Lockheed Martin backed off its promise to issue layoff notices days before the presidential election on Friday following a guidance letter issued by the White House and promises made by the Pentagon not to cancel defense contracts on Jan. 2.
Lockheed CEO Bob Stevens had threatened to issue layoff warnings to the his workforce in accordance with the Worker Adjustment and Retraining Notification (WARN) Act. In light of the Pentagon's Friday promise not to cancel or modify contracts, Lockheed issued a statement saying the company "we will not issue sequestration-related WARN notices this year."
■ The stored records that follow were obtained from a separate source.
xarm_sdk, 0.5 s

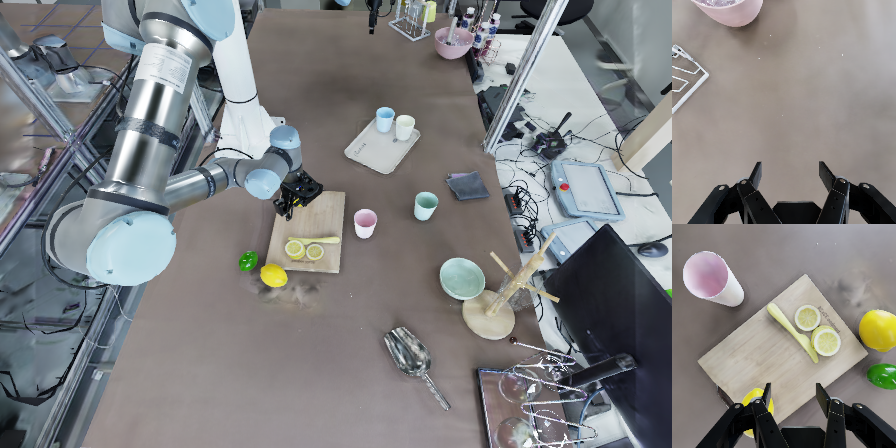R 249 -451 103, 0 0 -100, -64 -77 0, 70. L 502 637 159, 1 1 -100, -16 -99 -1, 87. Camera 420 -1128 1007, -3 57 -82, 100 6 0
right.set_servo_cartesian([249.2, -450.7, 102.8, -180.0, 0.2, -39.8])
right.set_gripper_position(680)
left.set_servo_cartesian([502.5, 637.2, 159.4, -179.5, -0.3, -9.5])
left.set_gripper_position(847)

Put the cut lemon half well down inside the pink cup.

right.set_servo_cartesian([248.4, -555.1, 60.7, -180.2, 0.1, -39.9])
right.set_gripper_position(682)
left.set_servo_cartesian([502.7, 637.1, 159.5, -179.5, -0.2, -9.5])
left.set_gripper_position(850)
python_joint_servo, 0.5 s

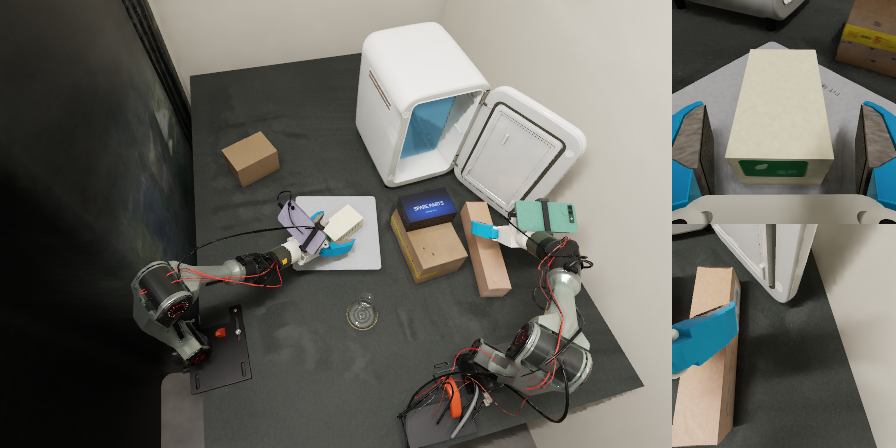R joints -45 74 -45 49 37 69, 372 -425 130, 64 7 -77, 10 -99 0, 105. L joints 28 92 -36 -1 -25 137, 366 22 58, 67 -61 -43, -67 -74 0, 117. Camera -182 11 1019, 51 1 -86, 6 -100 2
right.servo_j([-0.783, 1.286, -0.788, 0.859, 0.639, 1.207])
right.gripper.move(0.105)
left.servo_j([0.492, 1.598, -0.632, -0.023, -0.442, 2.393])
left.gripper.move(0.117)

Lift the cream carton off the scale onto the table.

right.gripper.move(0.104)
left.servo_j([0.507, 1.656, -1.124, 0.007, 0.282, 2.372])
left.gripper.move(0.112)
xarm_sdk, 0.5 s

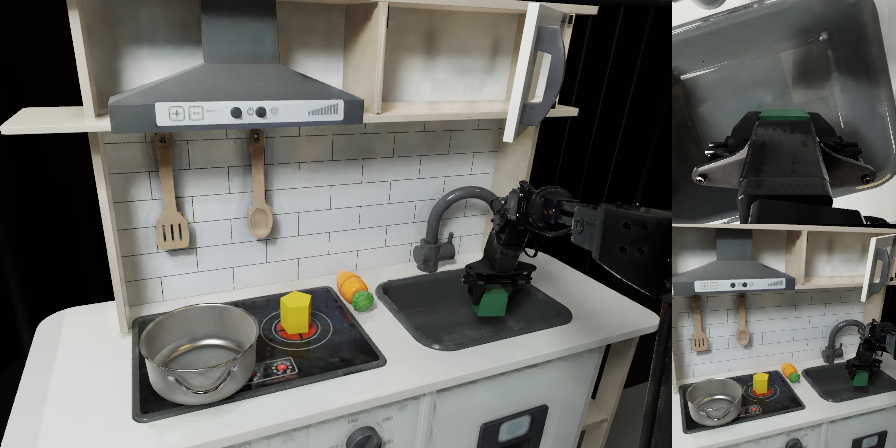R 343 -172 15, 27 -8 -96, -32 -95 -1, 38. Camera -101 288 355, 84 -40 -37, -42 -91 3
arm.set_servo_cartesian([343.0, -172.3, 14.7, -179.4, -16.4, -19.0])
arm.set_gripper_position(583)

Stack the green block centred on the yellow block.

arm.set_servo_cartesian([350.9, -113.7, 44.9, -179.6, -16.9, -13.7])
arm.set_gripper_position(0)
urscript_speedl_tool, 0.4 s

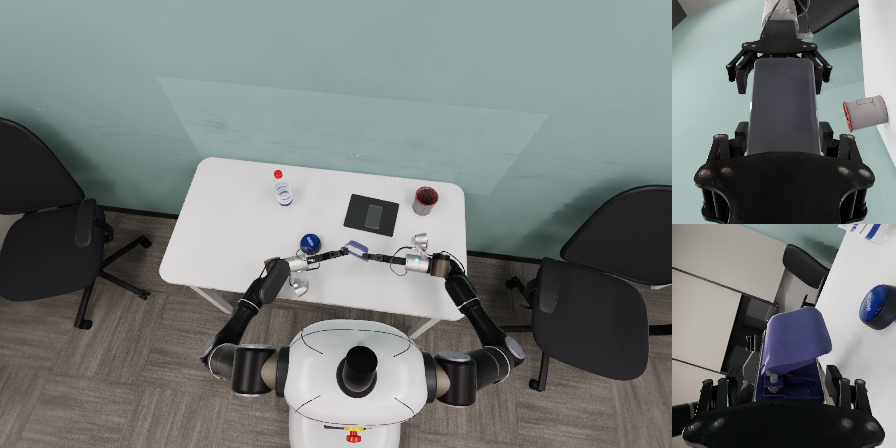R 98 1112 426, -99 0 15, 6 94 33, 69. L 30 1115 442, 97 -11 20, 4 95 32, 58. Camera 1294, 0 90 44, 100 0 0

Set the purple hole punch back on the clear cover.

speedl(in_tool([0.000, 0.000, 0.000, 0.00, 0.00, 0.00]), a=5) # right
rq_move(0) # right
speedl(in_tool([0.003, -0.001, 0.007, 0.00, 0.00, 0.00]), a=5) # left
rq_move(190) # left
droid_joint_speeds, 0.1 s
The WARN Act mandates that companies issue a notice to its employees at least 60 days ahead of large planned layoffs. The 60-day mark ahead of sequestration's drop dead date of Jan. 2 would land four days before November's presidential election. Thousands of defense workers receiving a notice of a potential layoff would obviously harm President Obama's campaign, especially in Virginia, a major battleground state.
Robert Hale, the Pentagon's comptroller, has said in recent public appearances the Defense Department will have a little bit of flexibility to move funds around to protect certain programs from the 9.4 percent across the board defense cuts dictated by sequestration legislation voted on by Democrats and Republicans.
Pentagon officials had feared the sequestration cuts mandate a 9.4 percent cut indiscriminate of programs. However, a sequestration report released by the Office of Management and Budget indicated the Defense Department will apply the cuts to overall budget accounts, not specific programs.
This means, if Congress fails to come to a compromise to delay or avoid sequestration, the Pentagon will have time to move money around and save certain programs from the 9.4 percent cut. Defense contracts have not avoided the budget axe, but even under the worst case scenario, Pentagon budgeteers will have have an unspecified amount of time before announcing budget cancellations and modifications.
Defense companies received further cover Friday with a guidance letter from OMB. It said the federal government will pay for severance costs mandated by the WARN Act should it be necessary because of the earlier Department of Labor guidance. Labor officials had told defense executives that the threat of sequestration did not require companies to issue WARN notices in November.